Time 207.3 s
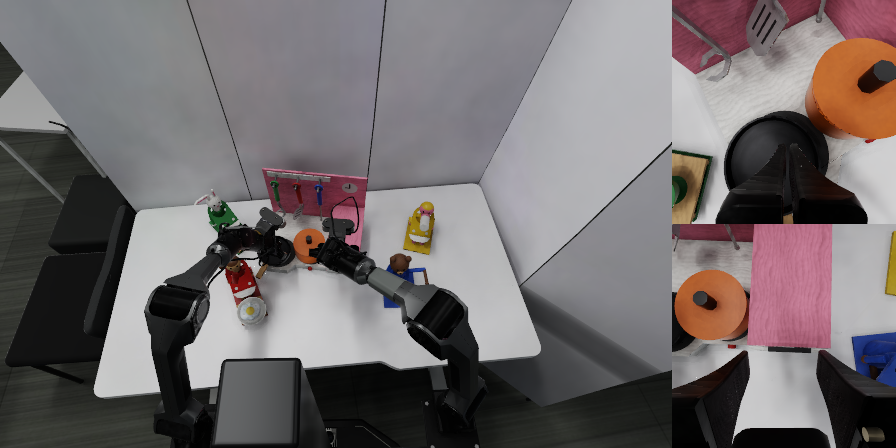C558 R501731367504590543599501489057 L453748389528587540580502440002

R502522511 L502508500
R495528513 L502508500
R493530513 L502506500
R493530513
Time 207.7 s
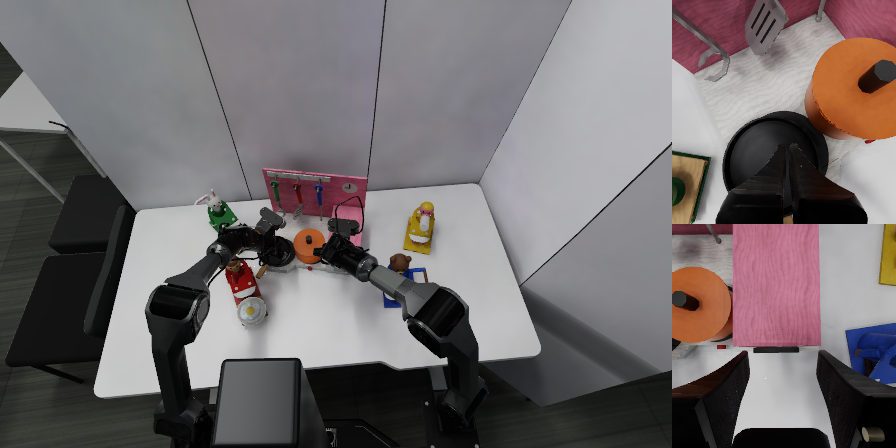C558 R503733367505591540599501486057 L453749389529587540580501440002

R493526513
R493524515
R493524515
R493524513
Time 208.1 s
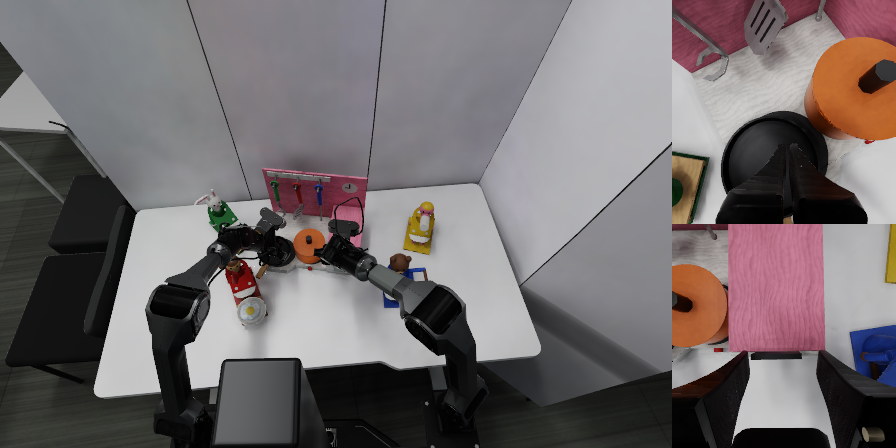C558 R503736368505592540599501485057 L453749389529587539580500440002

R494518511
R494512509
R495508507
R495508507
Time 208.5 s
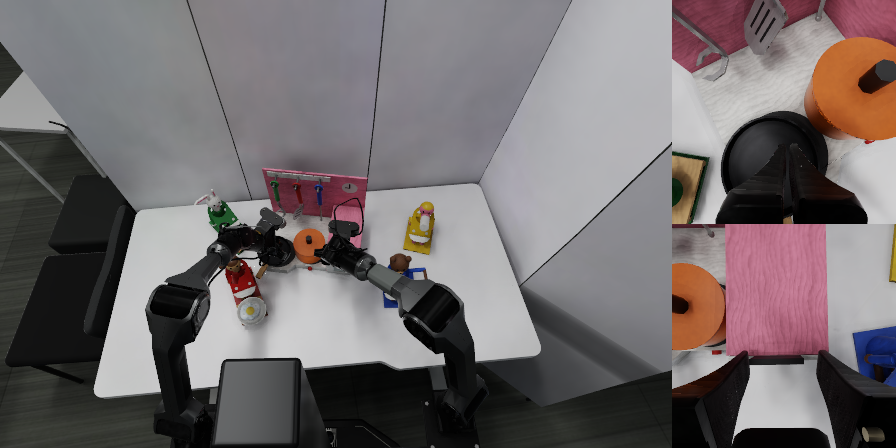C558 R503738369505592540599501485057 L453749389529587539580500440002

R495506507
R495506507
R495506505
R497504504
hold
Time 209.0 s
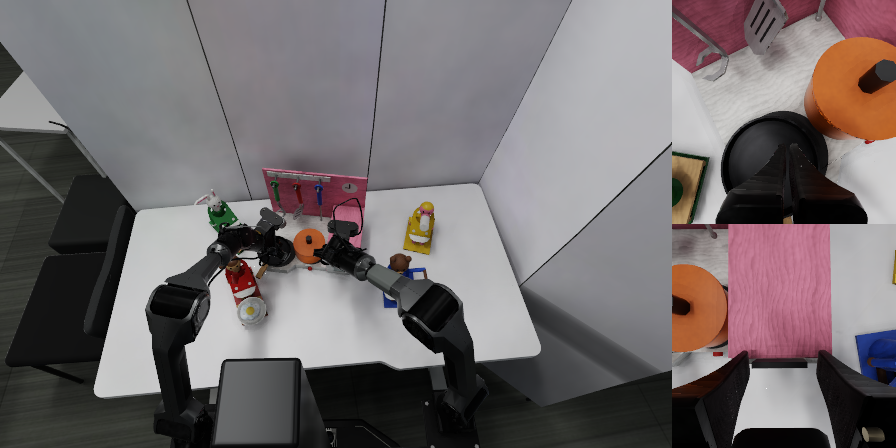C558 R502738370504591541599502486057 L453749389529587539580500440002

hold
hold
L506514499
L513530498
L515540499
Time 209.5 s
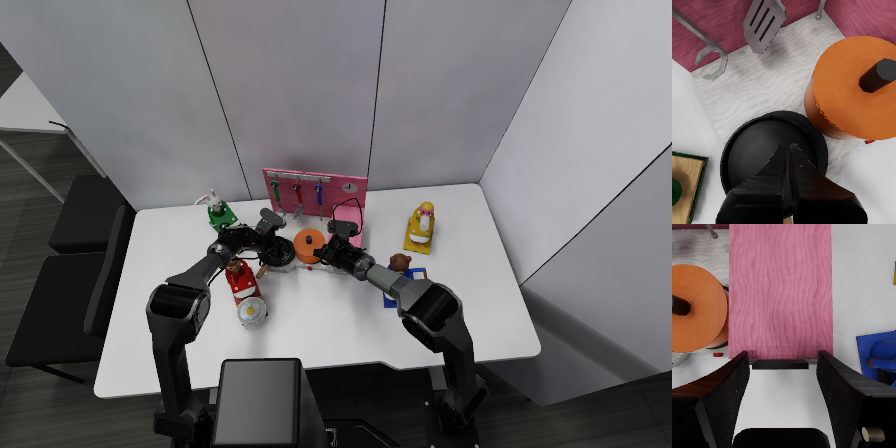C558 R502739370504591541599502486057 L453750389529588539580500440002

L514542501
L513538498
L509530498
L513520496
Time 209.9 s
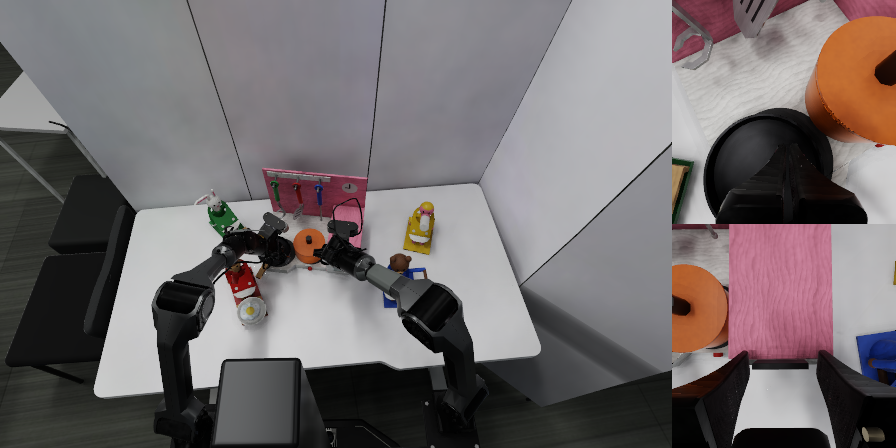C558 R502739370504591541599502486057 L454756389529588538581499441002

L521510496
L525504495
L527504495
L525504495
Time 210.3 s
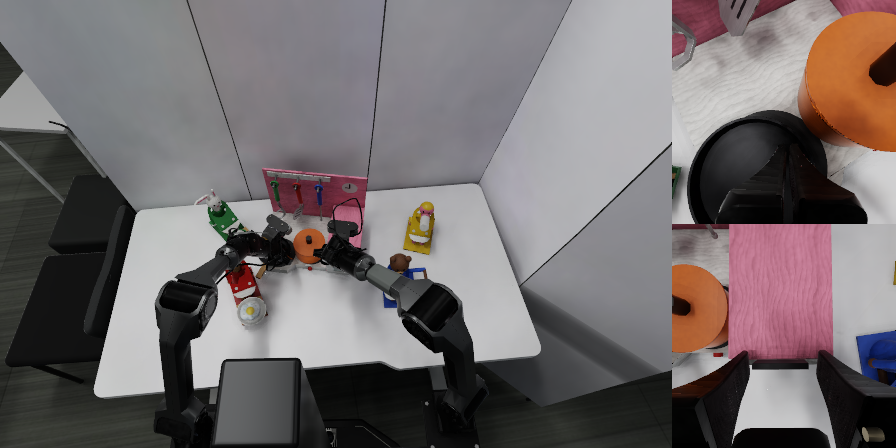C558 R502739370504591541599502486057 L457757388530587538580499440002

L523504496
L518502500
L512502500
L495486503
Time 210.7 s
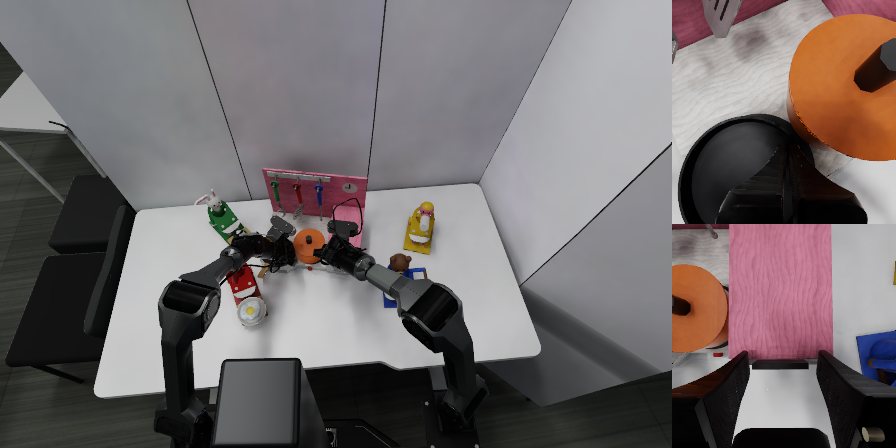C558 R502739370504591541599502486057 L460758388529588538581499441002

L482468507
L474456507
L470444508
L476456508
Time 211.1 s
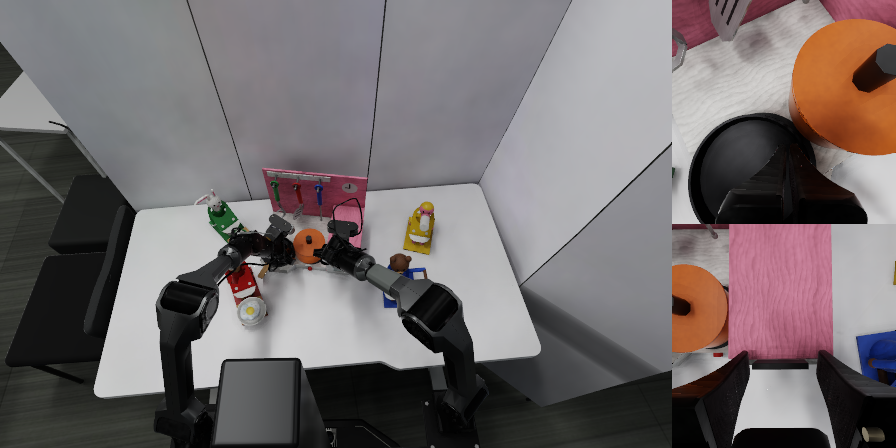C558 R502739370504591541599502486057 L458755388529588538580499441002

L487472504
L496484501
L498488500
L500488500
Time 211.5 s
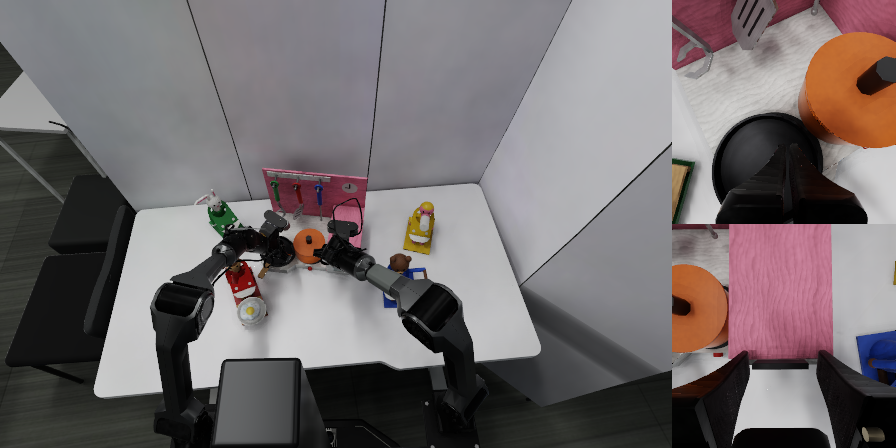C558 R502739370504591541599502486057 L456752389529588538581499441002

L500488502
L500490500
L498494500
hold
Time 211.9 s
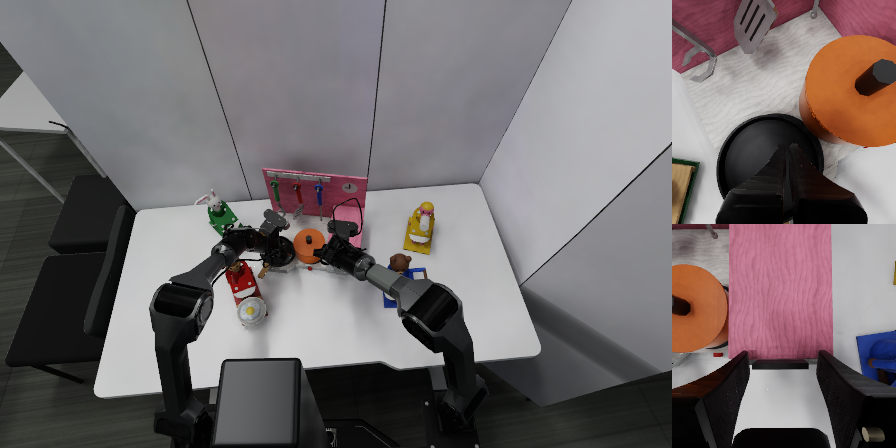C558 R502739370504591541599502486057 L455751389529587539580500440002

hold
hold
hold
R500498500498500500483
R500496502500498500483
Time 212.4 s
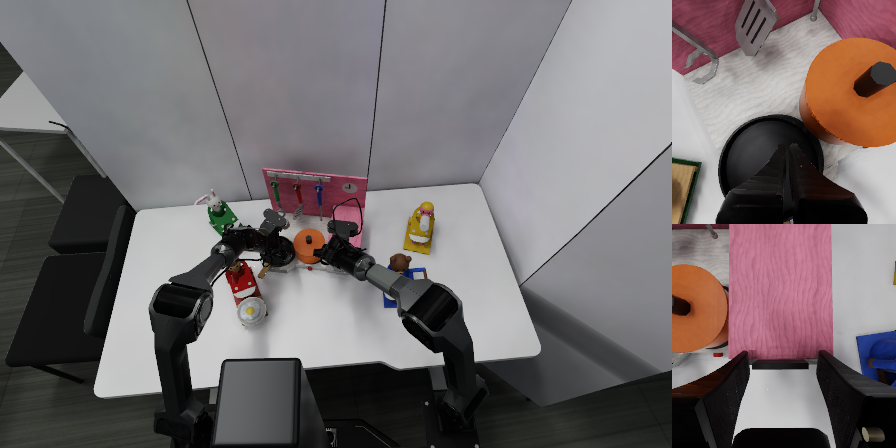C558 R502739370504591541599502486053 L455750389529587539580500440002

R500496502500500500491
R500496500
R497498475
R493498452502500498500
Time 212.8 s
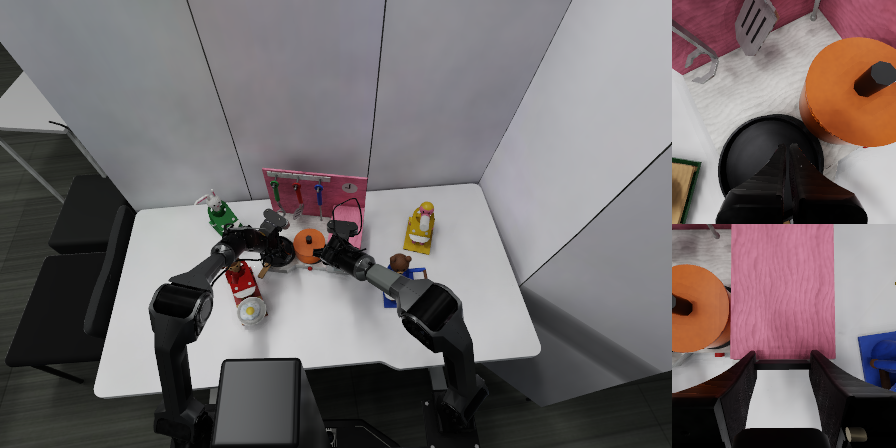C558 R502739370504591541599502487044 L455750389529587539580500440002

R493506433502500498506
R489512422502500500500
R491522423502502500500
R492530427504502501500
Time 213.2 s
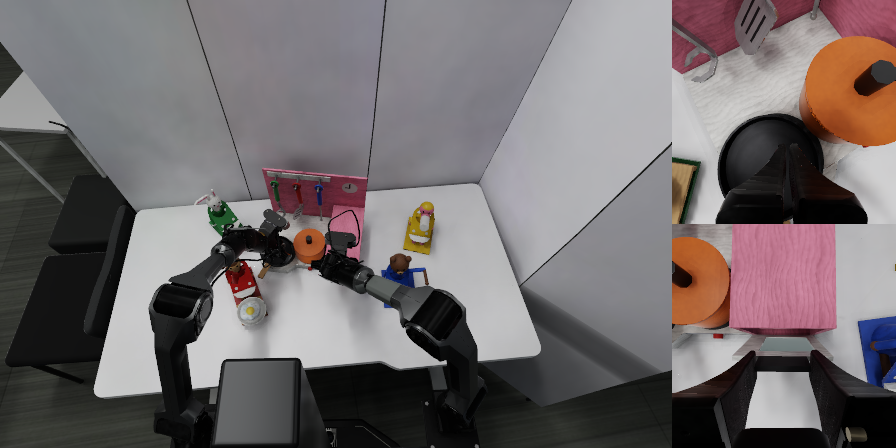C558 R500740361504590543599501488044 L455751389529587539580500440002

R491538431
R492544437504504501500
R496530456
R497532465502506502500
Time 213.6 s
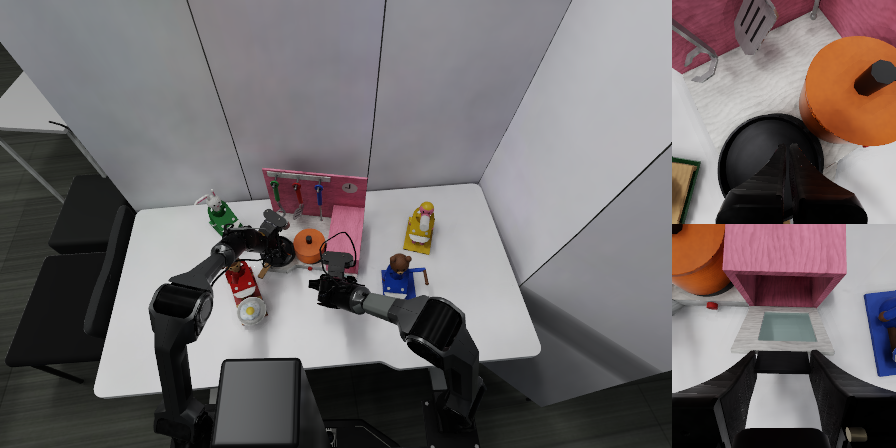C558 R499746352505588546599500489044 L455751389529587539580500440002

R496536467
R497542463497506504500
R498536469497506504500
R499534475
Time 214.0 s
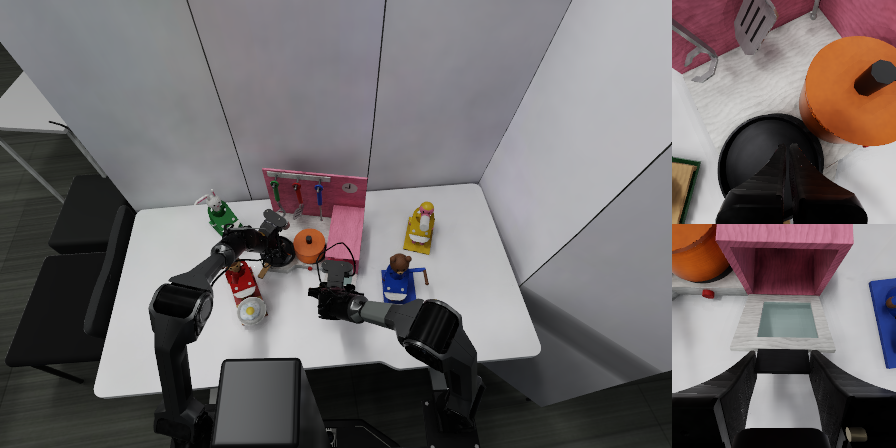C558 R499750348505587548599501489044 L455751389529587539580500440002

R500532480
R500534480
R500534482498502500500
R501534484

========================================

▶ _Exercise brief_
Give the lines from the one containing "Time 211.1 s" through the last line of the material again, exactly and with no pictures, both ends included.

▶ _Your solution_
Time 211.1 s
C558 R502739370504591541599502486057 L458755388529588538580499441002

L487472504
L496484501
L498488500
L500488500
Time 211.5 s
C558 R502739370504591541599502486057 L456752389529588538581499441002

L500488502
L500490500
L498494500
hold
Time 211.9 s
C558 R502739370504591541599502486057 L455751389529587539580500440002

hold
hold
hold
R500498500498500500483
R500496502500498500483
Time 212.4 s
C558 R502739370504591541599502486053 L455750389529587539580500440002

R500496502500500500491
R500496500
R497498475
R493498452502500498500
Time 212.8 s
C558 R502739370504591541599502487044 L455750389529587539580500440002

R493506433502500498506
R489512422502500500500
R491522423502502500500
R492530427504502501500
Time 213.2 s
C558 R500740361504590543599501488044 L455751389529587539580500440002

R491538431
R492544437504504501500
R496530456
R497532465502506502500
Time 213.6 s
C558 R499746352505588546599500489044 L455751389529587539580500440002

R496536467
R497542463497506504500
R498536469497506504500
R499534475
Time 214.0 s
C558 R499750348505587548599501489044 L455751389529587539580500440002

R500532480
R500534480
R500534482498502500500
R501534484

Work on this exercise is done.